Who can claim for unfair dismissal?

If your employer dismisses you without good reason and/or without following an appropriate process, you can potentially raise an Employment Tribunal claim for either wrongful or unfair dismissal.

In order to raise a claim for unfair dismissal, you must satisfy a Tribunal that;

  • you were an employee, whether part time or full time;

  • you had the necessary continuity of service (two years)

  • you were dismissed

There are certain circumstances where employees with less than two years’ service can bring a claim for unfair dismissal. Examples of this include dismissal for health and safety reasons, as a result of whistleblowing, or on the grounds of race, sex, disability, age, sexual orientation or religion/belief. If there is any uncertainty in relation to whether you have the necessary service to bring a claim it is advisable to seek advice from an employment solicitor.


Potentially fair dismissals

When is a dismissal fair?

Dismissal is normally fair if an employer can show that it is for one of the following reasons:

  • a reason related to an employee’s conduct

  • a reason related to an employee’s capability or qualifications for the job

  • because of a redundancy

  • because a statutory duty or restriction prohibited the employment being continued

  • some other substantial reason of a kind which justifies the dismissal

Once an employer has shown that the reason for dismissal falls within one of the above categories the Tribunal will then consider whether in all the circumstances the employer acted reasonably.

Automatically unfair dismissals

Dismissals are classed as ‘automatically unfair’ if the reason for dismissal is connected to an employee exercising specific rights relating to:

  • pregnancy: including all reasons relating to maternity

  • family reasons: including parental leave, paternity leave (birth and adoption), adoption leave or time off for dependants

  • representation: including acting as an employee representative

  • trade union membership grounds and union recognition

  • part-time and fixed-term employees

  • pay and working hours: including the Working Time Regulations, annual leave and the National Minimum Wage.

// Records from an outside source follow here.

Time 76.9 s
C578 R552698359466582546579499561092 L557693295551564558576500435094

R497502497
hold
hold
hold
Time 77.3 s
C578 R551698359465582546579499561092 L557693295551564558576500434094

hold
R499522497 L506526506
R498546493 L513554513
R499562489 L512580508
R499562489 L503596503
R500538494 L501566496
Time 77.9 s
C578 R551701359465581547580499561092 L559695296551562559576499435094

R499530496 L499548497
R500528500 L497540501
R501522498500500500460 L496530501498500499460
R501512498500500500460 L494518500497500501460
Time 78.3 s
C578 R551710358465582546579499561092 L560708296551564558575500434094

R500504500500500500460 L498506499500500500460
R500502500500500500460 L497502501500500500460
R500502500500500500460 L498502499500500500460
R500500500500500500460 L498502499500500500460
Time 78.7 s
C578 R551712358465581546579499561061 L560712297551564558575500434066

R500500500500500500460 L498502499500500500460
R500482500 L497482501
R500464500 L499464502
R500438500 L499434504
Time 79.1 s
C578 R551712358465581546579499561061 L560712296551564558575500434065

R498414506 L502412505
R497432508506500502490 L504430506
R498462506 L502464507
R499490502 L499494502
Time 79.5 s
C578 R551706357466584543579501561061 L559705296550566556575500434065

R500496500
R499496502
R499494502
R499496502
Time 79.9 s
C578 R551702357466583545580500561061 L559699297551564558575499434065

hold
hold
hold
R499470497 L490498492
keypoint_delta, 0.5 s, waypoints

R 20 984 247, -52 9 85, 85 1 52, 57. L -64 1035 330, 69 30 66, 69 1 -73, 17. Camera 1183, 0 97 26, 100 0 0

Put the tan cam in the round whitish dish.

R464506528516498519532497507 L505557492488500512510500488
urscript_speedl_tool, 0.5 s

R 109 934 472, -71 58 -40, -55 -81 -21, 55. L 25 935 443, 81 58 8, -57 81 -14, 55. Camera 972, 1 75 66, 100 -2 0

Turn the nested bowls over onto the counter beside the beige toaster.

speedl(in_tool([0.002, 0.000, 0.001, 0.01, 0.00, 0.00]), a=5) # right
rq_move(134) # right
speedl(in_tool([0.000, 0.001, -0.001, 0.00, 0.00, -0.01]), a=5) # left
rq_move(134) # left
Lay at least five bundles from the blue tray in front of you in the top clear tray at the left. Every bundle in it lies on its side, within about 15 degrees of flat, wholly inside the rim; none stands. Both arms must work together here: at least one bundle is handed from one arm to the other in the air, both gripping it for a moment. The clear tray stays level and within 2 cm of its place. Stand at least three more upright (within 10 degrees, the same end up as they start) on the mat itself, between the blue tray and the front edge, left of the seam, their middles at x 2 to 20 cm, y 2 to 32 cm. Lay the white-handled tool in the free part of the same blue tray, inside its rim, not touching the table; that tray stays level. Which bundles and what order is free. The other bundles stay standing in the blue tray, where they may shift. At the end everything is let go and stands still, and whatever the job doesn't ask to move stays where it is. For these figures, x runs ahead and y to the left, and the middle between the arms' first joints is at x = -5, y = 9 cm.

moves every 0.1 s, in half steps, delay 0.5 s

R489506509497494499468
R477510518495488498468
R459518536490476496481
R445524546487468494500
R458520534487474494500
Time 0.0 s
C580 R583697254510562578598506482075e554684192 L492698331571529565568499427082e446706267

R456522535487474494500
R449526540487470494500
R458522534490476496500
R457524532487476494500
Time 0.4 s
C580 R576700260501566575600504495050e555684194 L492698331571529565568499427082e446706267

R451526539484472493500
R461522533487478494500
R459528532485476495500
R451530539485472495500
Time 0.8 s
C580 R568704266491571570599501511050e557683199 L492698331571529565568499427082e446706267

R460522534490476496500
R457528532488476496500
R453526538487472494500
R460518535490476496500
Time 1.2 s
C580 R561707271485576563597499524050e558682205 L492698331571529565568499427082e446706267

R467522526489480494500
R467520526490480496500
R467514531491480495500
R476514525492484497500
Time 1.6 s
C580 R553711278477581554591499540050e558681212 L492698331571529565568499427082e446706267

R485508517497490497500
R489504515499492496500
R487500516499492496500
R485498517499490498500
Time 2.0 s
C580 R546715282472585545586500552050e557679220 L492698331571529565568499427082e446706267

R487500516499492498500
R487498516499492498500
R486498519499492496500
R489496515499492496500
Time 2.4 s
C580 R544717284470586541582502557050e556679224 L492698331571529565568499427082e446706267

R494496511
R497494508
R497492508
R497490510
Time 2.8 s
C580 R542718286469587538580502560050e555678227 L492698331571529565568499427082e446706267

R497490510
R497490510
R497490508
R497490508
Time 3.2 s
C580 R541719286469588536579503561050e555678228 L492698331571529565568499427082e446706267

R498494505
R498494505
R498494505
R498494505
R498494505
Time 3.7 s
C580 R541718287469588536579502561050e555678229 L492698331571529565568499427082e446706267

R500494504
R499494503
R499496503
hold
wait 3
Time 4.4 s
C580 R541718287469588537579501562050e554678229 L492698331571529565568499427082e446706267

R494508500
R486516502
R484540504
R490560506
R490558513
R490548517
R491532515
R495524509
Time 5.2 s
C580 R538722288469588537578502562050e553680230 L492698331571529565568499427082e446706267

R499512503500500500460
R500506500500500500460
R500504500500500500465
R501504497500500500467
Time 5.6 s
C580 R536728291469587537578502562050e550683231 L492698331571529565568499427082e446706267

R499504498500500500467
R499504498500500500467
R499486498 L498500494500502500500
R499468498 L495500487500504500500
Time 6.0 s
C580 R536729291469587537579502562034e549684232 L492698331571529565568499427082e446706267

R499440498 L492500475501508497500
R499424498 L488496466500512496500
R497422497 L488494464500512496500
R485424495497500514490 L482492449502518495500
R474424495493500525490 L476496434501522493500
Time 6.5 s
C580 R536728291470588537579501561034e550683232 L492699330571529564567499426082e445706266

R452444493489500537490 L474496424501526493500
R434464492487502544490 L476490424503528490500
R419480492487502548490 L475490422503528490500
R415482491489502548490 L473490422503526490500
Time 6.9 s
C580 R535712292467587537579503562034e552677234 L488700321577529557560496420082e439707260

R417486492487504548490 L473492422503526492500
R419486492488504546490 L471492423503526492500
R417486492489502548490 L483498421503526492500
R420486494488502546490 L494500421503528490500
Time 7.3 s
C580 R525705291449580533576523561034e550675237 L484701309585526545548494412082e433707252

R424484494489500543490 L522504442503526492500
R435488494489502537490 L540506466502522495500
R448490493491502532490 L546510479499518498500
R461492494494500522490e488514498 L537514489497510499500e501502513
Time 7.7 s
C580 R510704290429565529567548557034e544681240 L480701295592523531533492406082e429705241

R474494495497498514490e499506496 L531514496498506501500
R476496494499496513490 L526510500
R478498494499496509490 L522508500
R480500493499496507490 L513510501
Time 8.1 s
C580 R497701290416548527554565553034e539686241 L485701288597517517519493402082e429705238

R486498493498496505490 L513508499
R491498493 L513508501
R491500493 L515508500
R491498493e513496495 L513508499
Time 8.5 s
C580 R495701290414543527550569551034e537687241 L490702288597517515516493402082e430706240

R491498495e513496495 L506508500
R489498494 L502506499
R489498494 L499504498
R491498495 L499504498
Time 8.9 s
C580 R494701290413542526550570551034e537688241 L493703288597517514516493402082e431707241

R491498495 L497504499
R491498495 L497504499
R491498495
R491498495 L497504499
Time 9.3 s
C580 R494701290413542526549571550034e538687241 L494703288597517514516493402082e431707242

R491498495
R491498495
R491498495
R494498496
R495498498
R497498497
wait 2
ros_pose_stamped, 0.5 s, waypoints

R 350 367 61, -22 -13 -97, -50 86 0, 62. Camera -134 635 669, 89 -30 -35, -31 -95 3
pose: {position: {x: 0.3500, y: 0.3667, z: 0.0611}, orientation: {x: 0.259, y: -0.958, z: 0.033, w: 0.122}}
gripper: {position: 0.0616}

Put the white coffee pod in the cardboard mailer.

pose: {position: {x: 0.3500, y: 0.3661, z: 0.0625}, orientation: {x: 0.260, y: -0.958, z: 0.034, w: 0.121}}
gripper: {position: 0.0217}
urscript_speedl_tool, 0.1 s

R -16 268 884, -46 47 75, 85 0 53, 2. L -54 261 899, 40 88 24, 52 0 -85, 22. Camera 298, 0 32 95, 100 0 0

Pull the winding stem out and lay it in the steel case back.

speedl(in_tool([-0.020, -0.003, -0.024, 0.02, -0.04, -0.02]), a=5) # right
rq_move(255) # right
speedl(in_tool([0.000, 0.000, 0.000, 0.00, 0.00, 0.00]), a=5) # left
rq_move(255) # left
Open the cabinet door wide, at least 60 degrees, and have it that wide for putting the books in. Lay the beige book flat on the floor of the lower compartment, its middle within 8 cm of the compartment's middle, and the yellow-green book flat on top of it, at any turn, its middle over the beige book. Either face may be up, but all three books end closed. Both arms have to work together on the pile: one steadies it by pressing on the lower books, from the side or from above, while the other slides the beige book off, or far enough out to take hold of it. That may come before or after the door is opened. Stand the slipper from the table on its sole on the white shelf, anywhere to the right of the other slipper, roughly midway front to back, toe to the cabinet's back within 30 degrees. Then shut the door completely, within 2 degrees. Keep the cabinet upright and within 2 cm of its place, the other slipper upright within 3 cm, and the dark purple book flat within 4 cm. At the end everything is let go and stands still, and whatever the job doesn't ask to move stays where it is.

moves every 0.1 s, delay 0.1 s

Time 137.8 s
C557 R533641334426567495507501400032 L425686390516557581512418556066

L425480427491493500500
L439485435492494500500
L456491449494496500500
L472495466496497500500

  • for health and safety reasons

  • a transfer of an undertaking

  • employee attempting to enforce a statutory right

  • whistle-blowing

This list is not comprehensive and we advise you to check with our specialist employment lawyers.

What is constructive dismissal?

An employee can claim unfair dismissal in certain circumstances when they resign.

In this situation, the employee has to demonstrate that there has been a fundamental breakdown in the employee / employer relationship.

Employees should think very carefully before resigning from their employment and claiming constructive dismissal and it is recommended that advice is taken prior to resigning.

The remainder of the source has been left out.